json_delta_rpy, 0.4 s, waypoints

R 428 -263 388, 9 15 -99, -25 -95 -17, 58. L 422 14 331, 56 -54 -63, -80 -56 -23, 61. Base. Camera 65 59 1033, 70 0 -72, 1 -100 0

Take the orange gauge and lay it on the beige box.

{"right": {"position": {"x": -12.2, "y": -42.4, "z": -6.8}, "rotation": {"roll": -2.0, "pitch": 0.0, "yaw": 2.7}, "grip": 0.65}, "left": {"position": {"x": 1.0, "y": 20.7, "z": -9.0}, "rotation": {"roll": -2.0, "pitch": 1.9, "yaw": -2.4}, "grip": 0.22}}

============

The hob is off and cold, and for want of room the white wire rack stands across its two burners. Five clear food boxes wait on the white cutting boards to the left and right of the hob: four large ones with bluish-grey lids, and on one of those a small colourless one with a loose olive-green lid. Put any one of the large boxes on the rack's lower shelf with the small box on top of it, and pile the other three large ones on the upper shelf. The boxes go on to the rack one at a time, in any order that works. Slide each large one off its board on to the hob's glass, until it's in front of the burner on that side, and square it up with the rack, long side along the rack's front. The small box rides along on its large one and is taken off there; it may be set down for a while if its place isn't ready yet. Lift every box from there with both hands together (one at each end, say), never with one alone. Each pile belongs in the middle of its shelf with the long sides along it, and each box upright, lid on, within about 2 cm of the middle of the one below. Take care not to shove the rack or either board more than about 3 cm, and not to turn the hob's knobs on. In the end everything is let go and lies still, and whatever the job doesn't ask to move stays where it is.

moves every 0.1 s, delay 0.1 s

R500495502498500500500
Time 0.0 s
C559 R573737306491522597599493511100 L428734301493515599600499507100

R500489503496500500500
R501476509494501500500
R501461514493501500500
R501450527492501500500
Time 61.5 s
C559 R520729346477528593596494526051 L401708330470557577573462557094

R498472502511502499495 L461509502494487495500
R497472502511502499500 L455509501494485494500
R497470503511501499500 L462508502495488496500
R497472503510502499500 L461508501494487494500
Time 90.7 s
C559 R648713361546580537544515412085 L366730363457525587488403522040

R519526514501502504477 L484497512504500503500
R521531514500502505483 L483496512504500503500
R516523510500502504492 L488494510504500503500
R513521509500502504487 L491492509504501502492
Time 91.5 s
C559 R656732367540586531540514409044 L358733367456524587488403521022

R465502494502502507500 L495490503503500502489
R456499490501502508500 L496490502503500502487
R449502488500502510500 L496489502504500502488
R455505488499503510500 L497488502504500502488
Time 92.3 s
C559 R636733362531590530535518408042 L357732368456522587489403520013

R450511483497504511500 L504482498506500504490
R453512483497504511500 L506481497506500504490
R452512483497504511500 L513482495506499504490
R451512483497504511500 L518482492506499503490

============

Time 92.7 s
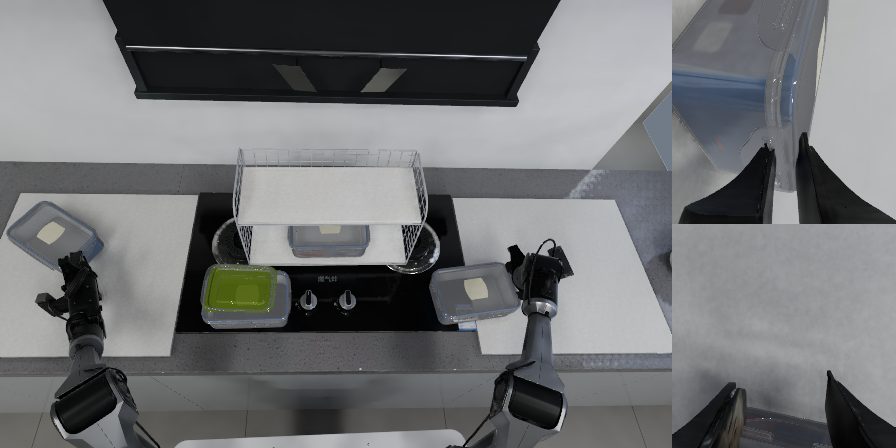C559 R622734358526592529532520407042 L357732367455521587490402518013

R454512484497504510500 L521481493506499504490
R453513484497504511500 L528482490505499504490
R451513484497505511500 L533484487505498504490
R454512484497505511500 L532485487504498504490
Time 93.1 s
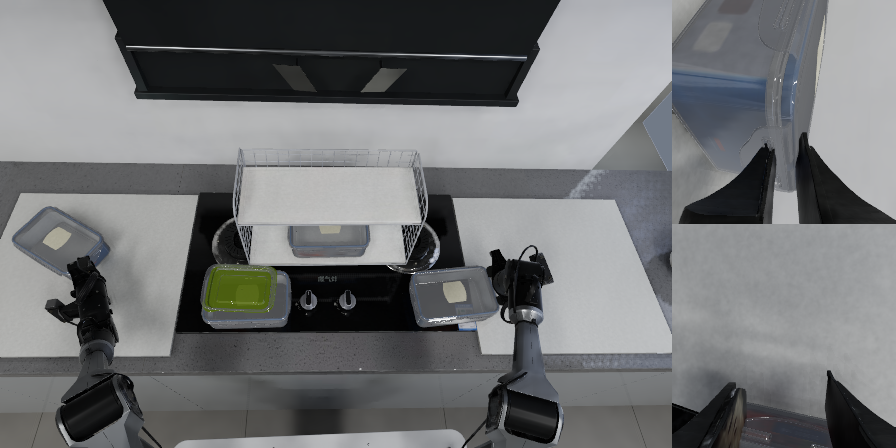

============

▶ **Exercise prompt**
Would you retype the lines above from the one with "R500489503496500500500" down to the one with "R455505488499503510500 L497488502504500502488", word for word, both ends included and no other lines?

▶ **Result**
R500489503496500500500
R501476509494501500500
R501461514493501500500
R501450527492501500500
Time 61.5 s
C559 R520729346477528593596494526051 L401708330470557577573462557094

R498472502511502499495 L461509502494487495500
R497472502511502499500 L455509501494485494500
R497470503511501499500 L462508502495488496500
R497472503510502499500 L461508501494487494500
Time 90.7 s
C559 R648713361546580537544515412085 L366730363457525587488403522040

R519526514501502504477 L484497512504500503500
R521531514500502505483 L483496512504500503500
R516523510500502504492 L488494510504500503500
R513521509500502504487 L491492509504501502492
Time 91.5 s
C559 R656732367540586531540514409044 L358733367456524587488403521022

R465502494502502507500 L495490503503500502489
R456499490501502508500 L496490502503500502487
R449502488500502510500 L496489502504500502488
R455505488499503510500 L497488502504500502488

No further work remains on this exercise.